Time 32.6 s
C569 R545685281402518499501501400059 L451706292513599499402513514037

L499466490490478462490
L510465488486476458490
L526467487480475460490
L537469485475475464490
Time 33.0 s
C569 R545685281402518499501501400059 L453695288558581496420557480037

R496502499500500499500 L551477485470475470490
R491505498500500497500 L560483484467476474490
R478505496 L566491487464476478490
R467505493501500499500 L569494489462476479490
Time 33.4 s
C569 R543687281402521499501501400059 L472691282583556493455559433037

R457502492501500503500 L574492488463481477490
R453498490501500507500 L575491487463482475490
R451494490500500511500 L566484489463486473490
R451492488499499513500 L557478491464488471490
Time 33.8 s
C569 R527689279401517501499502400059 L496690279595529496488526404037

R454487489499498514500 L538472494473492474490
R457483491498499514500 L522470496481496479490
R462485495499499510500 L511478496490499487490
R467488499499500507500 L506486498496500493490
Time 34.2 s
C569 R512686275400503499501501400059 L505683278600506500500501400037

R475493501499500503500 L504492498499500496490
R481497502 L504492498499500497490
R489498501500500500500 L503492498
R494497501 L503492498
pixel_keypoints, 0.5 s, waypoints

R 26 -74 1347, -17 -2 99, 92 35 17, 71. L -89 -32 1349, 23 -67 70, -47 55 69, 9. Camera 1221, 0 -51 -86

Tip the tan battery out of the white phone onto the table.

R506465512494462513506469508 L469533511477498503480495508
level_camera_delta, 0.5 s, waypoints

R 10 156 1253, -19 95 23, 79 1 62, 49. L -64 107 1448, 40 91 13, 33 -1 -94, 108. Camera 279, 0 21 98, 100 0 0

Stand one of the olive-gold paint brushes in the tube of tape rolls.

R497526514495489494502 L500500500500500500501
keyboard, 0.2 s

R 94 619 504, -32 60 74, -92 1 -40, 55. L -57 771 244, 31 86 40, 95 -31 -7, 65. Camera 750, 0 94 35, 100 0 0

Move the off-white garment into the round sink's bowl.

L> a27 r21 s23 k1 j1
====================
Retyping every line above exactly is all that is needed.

Time 32.6 s
C569 R545685281402518499501501400059 L451706292513599499402513514037

L499466490490478462490
L510465488486476458490
L526467487480475460490
L537469485475475464490
Time 33.0 s
C569 R545685281402518499501501400059 L453695288558581496420557480037

R496502499500500499500 L551477485470475470490
R491505498500500497500 L560483484467476474490
R478505496 L566491487464476478490
R467505493501500499500 L569494489462476479490
Time 33.4 s
C569 R543687281402521499501501400059 L472691282583556493455559433037

R457502492501500503500 L574492488463481477490
R453498490501500507500 L575491487463482475490
R451494490500500511500 L566484489463486473490
R451492488499499513500 L557478491464488471490
Time 33.8 s
C569 R527689279401517501499502400059 L496690279595529496488526404037

R454487489499498514500 L538472494473492474490
R457483491498499514500 L522470496481496479490
R462485495499499510500 L511478496490499487490
R467488499499500507500 L506486498496500493490
Time 34.2 s
C569 R512686275400503499501501400059 L505683278600506500500501400037

R475493501499500503500 L504492498499500496490
R481497502 L504492498499500497490
R489498501500500500500 L503492498
R494497501 L503492498
pixel_keypoints, 0.5 s, waypoints

R 26 -74 1347, -17 -2 99, 92 35 17, 71. L -89 -32 1349, 23 -67 70, -47 55 69, 9. Camera 1221, 0 -51 -86

Tip the tan battery out of the white phone onto the table.

R506465512494462513506469508 L469533511477498503480495508
level_camera_delta, 0.5 s, waypoints

R 10 156 1253, -19 95 23, 79 1 62, 49. L -64 107 1448, 40 91 13, 33 -1 -94, 108. Camera 279, 0 21 98, 100 0 0

Stand one of the olive-gold paint brushes in the tube of tape rolls.

R497526514495489494502 L500500500500500500501
keyboard, 0.2 s

R 94 619 504, -32 60 74, -92 1 -40, 55. L -57 771 244, 31 86 40, 95 -31 -7, 65. Camera 750, 0 94 35, 100 0 0

Move the off-white garment into the round sink's bowl.

L> a27 r21 s23 k1 j1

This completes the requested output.